I don't care how much you learn about women or how much frame control you get, you'll never be able to control the actions of another person 100%. Of course have boundaries but understand you're dealing with another human being so expect some curveballs every now and then



You pretty much described the honeymoon phase Vs reality. Women are almost always way more pleasant and complaint in the honeymoon phase. You start to see who they really are after that



I’m sorry but she is a fucking grown up. If she needs her man at all times to regulate her emotions with trivial things then she’s either very needy or just plain stupid

So her family has a fight and now she needs to be consoled by a random dude? Or she needs to call me in the middle of the night to complain about this BS… just lolz



I would just punish her on the behavior at hand tbh. Giving her space is punishment



Lol… 4 months ain’t nothing at all

And all those qualities you mentioned can’t really be screened very well during the honeymoon phase. I mean sure, there are some obvious red flags but you never really know how someone behaves in a relationship until you actually get into a relationship with them

Just have the relationship play itself out and make adjustments on the fly



Aha… the perfect candidate before the relationship began. But then once she got what she wanted all of a sudden things changed huh. Don’t you find that rather suspicious?

This is further proof she knows how to act right but chose not to in this case for whatever reason



Y’all need to chill with this termination stuff lol. Sure she made a mistake but just give her gentle correction and watch what she does moving forward



Some girls just like drama G. Maybe she needed more of it to make things spicy 🌶️

Sounds weird as hell but some girls will do strange things in a relationship when things are going good just so they can get a reaction out of you. The chaos can be a great aphrodisiac and also acts a way to check if you’re still invested in the relationship

It can be annoying as hell but it does work in keeping the passion alive
Thanks @TomInHo I'd like to address a few points.

Aha… the perfect candidate before the relationship began. But then once she got what she wanted all of a sudden things changed huh. Don’t you find that rather suspicious?

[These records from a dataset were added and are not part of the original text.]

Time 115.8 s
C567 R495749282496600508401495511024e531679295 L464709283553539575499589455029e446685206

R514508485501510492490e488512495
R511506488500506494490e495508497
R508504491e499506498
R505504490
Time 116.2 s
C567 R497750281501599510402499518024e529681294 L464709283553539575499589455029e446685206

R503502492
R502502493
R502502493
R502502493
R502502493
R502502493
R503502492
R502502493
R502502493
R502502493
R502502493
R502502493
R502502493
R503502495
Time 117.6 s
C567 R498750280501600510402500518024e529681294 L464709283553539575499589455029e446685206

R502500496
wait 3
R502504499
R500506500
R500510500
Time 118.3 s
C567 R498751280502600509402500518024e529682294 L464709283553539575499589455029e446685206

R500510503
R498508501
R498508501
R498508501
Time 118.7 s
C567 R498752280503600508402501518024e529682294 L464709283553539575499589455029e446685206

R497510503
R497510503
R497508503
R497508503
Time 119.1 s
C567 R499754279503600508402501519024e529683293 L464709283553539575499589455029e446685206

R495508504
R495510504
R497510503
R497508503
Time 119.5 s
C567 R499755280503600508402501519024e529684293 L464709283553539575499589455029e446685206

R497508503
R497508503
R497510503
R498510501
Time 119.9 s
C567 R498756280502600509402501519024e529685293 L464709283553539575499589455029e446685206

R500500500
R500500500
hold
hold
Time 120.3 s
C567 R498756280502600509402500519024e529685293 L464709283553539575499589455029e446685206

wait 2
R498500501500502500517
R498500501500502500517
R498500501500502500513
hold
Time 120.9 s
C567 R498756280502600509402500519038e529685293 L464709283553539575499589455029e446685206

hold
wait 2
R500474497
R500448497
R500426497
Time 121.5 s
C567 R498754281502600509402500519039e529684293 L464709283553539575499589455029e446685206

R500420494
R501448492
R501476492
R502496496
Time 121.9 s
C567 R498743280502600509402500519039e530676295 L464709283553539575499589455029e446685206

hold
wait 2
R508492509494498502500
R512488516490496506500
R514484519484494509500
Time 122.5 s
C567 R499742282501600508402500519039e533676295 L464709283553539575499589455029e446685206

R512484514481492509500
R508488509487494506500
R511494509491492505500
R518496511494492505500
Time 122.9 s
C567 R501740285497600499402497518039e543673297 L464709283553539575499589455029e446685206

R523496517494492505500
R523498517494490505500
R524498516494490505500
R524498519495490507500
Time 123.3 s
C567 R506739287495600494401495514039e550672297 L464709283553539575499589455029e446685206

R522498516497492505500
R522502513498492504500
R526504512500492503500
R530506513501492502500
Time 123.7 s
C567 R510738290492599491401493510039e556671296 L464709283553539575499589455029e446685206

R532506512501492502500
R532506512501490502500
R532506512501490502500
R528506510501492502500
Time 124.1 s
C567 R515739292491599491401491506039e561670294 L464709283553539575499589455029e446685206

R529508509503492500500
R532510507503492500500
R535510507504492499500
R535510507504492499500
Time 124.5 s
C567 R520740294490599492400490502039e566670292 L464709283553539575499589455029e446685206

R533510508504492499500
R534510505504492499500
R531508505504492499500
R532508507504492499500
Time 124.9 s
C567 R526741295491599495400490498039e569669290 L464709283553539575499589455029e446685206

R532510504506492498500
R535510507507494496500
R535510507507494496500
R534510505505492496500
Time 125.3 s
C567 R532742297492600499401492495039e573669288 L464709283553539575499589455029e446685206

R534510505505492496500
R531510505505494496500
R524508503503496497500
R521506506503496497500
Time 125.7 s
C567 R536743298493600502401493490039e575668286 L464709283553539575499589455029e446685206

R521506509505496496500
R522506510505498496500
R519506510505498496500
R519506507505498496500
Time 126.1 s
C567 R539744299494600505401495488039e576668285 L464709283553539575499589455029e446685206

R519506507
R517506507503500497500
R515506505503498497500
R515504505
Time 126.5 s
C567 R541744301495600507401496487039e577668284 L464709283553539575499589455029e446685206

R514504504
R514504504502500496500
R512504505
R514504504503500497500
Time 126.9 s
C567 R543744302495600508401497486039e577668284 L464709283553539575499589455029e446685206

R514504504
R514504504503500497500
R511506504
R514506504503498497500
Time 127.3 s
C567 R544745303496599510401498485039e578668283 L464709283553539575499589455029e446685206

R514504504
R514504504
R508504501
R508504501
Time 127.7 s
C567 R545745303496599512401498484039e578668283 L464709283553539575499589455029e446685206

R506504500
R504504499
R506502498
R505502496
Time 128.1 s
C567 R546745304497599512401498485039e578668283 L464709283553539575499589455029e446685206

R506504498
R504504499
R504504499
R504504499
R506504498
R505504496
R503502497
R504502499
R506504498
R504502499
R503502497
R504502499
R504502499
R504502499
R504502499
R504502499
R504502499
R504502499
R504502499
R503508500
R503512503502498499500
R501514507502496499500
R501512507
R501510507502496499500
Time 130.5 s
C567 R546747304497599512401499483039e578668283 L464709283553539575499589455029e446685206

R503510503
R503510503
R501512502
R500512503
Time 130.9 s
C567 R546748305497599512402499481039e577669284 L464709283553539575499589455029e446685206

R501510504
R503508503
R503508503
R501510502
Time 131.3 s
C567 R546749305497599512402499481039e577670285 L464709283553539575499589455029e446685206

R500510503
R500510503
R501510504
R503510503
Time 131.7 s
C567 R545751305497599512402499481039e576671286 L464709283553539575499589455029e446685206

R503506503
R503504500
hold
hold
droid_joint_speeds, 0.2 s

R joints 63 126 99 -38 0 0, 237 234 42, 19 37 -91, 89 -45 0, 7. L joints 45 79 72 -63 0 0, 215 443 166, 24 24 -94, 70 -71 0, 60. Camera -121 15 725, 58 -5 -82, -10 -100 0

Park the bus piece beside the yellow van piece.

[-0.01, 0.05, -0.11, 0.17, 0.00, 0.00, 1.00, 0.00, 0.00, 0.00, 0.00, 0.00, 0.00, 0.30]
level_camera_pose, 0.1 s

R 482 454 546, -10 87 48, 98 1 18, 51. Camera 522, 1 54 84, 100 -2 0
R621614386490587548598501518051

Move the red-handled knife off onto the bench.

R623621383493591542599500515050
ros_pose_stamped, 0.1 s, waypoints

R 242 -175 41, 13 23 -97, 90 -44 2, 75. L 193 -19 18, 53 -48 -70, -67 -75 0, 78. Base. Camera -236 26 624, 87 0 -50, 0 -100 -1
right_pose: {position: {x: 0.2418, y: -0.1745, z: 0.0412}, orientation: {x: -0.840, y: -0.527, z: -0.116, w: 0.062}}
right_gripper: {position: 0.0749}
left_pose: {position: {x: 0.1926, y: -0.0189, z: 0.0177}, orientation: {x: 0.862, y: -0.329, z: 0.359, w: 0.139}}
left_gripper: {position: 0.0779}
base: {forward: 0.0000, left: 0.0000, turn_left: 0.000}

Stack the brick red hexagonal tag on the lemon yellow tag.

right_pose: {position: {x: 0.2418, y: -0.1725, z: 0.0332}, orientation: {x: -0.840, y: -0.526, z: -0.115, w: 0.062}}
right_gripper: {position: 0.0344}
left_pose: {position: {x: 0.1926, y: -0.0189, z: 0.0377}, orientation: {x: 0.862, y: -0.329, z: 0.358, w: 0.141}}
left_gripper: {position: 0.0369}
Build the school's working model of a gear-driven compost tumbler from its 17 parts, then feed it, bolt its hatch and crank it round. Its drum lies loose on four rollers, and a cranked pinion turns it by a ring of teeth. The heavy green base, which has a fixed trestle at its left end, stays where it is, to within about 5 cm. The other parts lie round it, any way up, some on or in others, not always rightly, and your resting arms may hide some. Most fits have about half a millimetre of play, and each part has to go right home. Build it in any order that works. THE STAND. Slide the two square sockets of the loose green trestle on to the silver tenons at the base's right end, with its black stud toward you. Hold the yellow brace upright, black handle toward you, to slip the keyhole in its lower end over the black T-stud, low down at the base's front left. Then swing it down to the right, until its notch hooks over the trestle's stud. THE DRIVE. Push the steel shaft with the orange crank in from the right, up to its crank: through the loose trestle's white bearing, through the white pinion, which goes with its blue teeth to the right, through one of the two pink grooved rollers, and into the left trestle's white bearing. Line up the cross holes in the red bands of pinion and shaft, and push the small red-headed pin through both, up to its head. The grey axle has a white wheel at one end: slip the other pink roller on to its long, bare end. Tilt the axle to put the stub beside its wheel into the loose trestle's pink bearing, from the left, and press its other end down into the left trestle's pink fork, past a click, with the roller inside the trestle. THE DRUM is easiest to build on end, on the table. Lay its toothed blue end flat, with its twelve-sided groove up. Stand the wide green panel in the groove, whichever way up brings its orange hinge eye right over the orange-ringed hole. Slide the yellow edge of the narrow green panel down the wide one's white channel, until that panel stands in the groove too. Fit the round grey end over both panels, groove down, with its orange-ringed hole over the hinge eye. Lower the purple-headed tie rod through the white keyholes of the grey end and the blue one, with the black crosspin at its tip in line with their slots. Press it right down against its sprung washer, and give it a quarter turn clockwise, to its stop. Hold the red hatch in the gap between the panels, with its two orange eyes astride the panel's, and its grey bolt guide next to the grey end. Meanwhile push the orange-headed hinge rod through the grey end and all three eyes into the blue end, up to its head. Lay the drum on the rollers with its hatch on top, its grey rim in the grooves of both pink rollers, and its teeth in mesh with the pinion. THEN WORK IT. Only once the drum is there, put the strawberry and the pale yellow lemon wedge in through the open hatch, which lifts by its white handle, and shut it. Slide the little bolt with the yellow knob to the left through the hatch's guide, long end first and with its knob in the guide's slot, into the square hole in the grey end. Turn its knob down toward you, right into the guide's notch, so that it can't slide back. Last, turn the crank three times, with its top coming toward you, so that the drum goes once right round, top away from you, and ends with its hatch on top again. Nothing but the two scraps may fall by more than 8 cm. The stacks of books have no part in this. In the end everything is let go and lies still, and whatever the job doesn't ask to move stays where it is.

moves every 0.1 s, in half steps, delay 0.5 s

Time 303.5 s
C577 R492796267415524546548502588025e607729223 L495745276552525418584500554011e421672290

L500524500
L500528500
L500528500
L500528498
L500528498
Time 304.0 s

This is further proof she knows how to act right but chose not to in this case for whatever reason
A near 5 month screening process and a close to 6 month relationship before she's acted up. Not so suspicious, people make mistakes and girls like to test. I think the relationships been maintained well enough throughout this period to say she didn't change her behaviour as soon as she got what she wanted.

some girls will do strange things in a relationship when things are going good just so they can get a reaction out of you.
Everything was going good so this seems about right to me. She's flipped a bitch and created drama overreacting to things previously as little tests. I've always dealt with them and she's came back and apologised a couple days later.